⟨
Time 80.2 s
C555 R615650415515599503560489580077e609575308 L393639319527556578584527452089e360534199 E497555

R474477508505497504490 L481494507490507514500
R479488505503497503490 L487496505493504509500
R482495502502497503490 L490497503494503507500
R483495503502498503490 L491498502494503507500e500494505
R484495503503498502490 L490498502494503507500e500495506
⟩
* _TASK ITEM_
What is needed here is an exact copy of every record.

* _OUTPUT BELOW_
Time 80.2 s
C555 R615650415515599503560489580077e609575308 L393639319527556578584527452089e360534199 E497555

R474477508505497504490 L481494507490507514500
R479488505503497503490 L487496505493504509500
R482495502502497503490 L490497503494503507500
R483495503502498503490 L491498502494503507500e500494505
R484495503503498502490 L490498502494503507500e500495506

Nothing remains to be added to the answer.